Sometime it feels much easy to simply add another field on the data model when a new requirement comes in, for instance, if we want to know if a certain model is modified since last time it is saved, it is easy to add a boolean flag on the model to reflect that, but the potential problem is that after 3 months, people might no longer remember what was this field used for and it becomes a tech debt when refactoring. Instead, if you could derive the state from the existing updated_at field before save to database to know if this data is modified.

Keeps your core business models from others models

Making a distinguish between the core data models from so-called data transfer models (DTOs) that is used to transfer data between layers and modules is a good practice, since the DTOs will likely change for different purposes with the refactoring of function argument and return types. However, the core data models should remain the same as long as the business domains that we are dealing with remain the same.

Maintain a consistent yet flexible interface

Another very challenge task most of the APIs has to overcome is to support multiple versions of the clients at the same time, an iOS application might take up to days or even weeks to pass the apple review and release a new version, the adoption rate will also slowly goes up unless you kill the older version completely. So in the most cases, we have to support older api schemas and delivery new functions with new schemas at the same time. the approach we took is to alway version our APIs like /api/v1/user /api/v2/user and define request and response objects separately (some ppl define serializers which is also fine) so we could easily adjust the client schema without affecting how the application works internally.


At current stage, we have full coverage on unit tests and integration (API) tests with a few UI tests as we still rely on QA to do regressions on every release. If you have limited engineering resource like us that build and maintain full coverage E2E tests is not feasible, I would recommend to focus on the quality of the unit tests as writing unit test is not only about the correctness of the program but more importantly it serves as “document” that each test case explains a situation that a function should cover, this is important because as the application get larger and more complicated, there will be more edge cases that will be easily forgotten and neglected, which is often the obstacle when refactoring the code because ppl fear any change could break existing behavior.

Constantly refactoring

No matter how careful we build the application, it will always get messier and harder to manage, not only because the accumulation of business logics but also the team is learning and discovering new way to solve certain problems, it is always necessary to spend time to revisit the existing code.
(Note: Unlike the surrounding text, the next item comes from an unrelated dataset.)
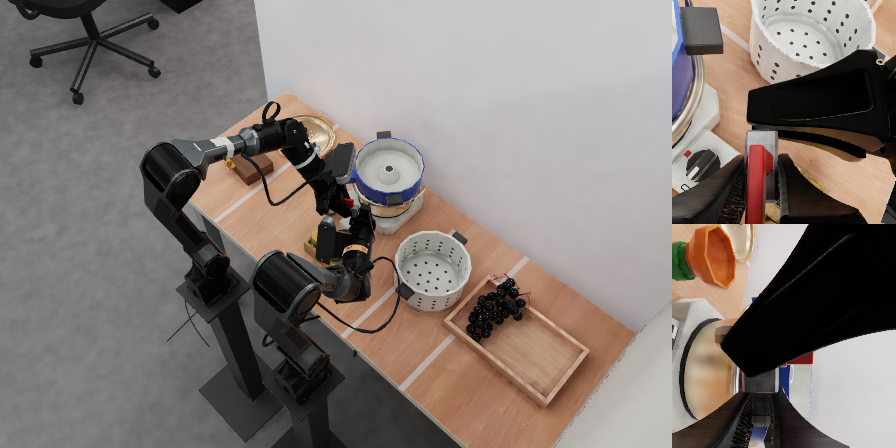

One thing we find to be quite fun is that we always allocate a few hours of the Friday afternoon to allow engineers to demo their PRs or proposals in a live session to all the engineers and explain the rational behind it, that way it encourages ppl to communicate and everyone would have chance to either learn from others or give some input.


Building a solid software requires a engineering culture rather than a few practices, we should always pay attention to small things and keep rethinking our approach and make changes even if it does not have directly or immediately benefit to the product.